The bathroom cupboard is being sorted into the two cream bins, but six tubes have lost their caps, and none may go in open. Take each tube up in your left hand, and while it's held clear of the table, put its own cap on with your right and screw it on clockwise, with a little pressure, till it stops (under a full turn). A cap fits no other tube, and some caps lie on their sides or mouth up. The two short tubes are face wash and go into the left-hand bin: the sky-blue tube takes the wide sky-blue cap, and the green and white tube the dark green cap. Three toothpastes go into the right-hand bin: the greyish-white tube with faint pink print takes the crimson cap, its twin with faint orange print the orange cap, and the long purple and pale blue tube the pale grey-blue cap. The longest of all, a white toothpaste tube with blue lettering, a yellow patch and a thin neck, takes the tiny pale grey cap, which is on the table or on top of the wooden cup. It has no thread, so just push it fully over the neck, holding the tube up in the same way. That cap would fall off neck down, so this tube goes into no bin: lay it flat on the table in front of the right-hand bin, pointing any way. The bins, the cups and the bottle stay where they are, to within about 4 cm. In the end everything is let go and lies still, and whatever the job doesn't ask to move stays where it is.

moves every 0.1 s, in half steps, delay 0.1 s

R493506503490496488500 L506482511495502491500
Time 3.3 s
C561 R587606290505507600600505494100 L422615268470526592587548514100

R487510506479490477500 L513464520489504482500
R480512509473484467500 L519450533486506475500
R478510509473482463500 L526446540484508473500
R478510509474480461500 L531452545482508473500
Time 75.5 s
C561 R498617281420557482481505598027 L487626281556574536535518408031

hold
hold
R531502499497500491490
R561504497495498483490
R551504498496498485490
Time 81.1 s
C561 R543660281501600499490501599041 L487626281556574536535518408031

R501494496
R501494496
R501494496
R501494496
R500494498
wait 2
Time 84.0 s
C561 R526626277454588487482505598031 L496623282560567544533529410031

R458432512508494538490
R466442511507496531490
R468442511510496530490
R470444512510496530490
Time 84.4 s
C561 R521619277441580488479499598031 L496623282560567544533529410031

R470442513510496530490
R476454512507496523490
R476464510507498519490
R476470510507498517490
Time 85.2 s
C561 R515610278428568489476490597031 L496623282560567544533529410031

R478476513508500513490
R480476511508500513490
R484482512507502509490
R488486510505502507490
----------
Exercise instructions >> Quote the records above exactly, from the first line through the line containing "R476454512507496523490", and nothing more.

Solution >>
The bathroom cupboard is being sorted into the two cream bins, but six tubes have lost their caps, and none may go in open. Take each tube up in your left hand, and while it's held clear of the table, put its own cap on with your right and screw it on clockwise, with a little pressure, till it stops (under a full turn). A cap fits no other tube, and some caps lie on their sides or mouth up. The two short tubes are face wash and go into the left-hand bin: the sky-blue tube takes the wide sky-blue cap, and the green and white tube the dark green cap. Three toothpastes go into the right-hand bin: the greyish-white tube with faint pink print takes the crimson cap, its twin with faint orange print the orange cap, and the long purple and pale blue tube the pale grey-blue cap. The longest of all, a white toothpaste tube with blue lettering, a yellow patch and a thin neck, takes the tiny pale grey cap, which is on the table or on top of the wooden cup. It has no thread, so just push it fully over the neck, holding the tube up in the same way. That cap would fall off neck down, so this tube goes into no bin: lay it flat on the table in front of the right-hand bin, pointing any way. The bins, the cups and the bottle stay where they are, to within about 4 cm. In the end everything is let go and lies still, and whatever the job doesn't ask to move stays where it is.

moves every 0.1 s, in half steps, delay 0.1 s

R493506503490496488500 L506482511495502491500
Time 3.3 s
C561 R587606290505507600600505494100 L422615268470526592587548514100

R487510506479490477500 L513464520489504482500
R480512509473484467500 L519450533486506475500
R478510509473482463500 L526446540484508473500
R478510509474480461500 L531452545482508473500
Time 75.5 s
C561 R498617281420557482481505598027 L487626281556574536535518408031

hold
hold
R531502499497500491490
R561504497495498483490
R551504498496498485490
Time 81.1 s
C561 R543660281501600499490501599041 L487626281556574536535518408031

R501494496
R501494496
R501494496
R501494496
R500494498
wait 2
Time 84.0 s
C561 R526626277454588487482505598031 L496623282560567544533529410031

R458432512508494538490
R466442511507496531490
R468442511510496530490
R470444512510496530490
Time 84.4 s
C561 R521619277441580488479499598031 L496623282560567544533529410031

R470442513510496530490
R476454512507496523490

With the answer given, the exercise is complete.